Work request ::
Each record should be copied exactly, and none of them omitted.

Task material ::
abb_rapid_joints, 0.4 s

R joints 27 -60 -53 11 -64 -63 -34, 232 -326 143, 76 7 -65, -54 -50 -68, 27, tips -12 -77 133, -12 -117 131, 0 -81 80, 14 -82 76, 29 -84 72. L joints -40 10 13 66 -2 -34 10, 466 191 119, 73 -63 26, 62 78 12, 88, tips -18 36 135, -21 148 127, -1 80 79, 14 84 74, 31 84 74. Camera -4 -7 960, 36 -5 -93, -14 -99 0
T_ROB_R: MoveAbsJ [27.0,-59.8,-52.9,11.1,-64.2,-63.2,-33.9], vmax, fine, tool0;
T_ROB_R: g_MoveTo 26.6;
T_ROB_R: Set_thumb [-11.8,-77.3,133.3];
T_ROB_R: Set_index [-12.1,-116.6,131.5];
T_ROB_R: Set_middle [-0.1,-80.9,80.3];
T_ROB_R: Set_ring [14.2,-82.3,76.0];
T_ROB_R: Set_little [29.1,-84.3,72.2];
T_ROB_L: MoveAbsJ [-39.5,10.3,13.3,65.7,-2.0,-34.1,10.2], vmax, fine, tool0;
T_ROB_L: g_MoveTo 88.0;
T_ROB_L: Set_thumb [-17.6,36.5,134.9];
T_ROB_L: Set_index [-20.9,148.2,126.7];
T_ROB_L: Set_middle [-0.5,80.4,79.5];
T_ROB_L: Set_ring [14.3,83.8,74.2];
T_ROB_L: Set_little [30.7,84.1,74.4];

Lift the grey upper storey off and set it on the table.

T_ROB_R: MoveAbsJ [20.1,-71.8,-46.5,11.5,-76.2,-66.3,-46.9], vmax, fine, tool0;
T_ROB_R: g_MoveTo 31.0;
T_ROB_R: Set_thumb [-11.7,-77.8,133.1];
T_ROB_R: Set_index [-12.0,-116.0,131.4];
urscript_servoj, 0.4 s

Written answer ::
abb_rapid_joints, 0.4 s

R joints 27 -60 -53 11 -64 -63 -34, 232 -326 143, 76 7 -65, -54 -50 -68, 27, tips -12 -77 133, -12 -117 131, 0 -81 80, 14 -82 76, 29 -84 72. L joints -40 10 13 66 -2 -34 10, 466 191 119, 73 -63 26, 62 78 12, 88, tips -18 36 135, -21 148 127, -1 80 79, 14 84 74, 31 84 74. Camera -4 -7 960, 36 -5 -93, -14 -99 0
T_ROB_R: MoveAbsJ [27.0,-59.8,-52.9,11.1,-64.2,-63.2,-33.9], vmax, fine, tool0;
T_ROB_R: g_MoveTo 26.6;
T_ROB_R: Set_thumb [-11.8,-77.3,133.3];
T_ROB_R: Set_index [-12.1,-116.6,131.5];
T_ROB_R: Set_middle [-0.1,-80.9,80.3];
T_ROB_R: Set_ring [14.2,-82.3,76.0];
T_ROB_R: Set_little [29.1,-84.3,72.2];
T_ROB_L: MoveAbsJ [-39.5,10.3,13.3,65.7,-2.0,-34.1,10.2], vmax, fine, tool0;
T_ROB_L: g_MoveTo 88.0;
T_ROB_L: Set_thumb [-17.6,36.5,134.9];
T_ROB_L: Set_index [-20.9,148.2,126.7];
T_ROB_L: Set_middle [-0.5,80.4,79.5];
T_ROB_L: Set_ring [14.3,83.8,74.2];
T_ROB_L: Set_little [30.7,84.1,74.4];

Lift the grey upper storey off and set it on the table.

T_ROB_R: MoveAbsJ [20.1,-71.8,-46.5,11.5,-76.2,-66.3,-46.9], vmax, fine, tool0;
T_ROB_R: g_MoveTo 31.0;
T_ROB_R: Set_thumb [-11.7,-77.8,133.1];
T_ROB_R: Set_index [-12.0,-116.0,131.4];
urscript_servoj, 0.4 s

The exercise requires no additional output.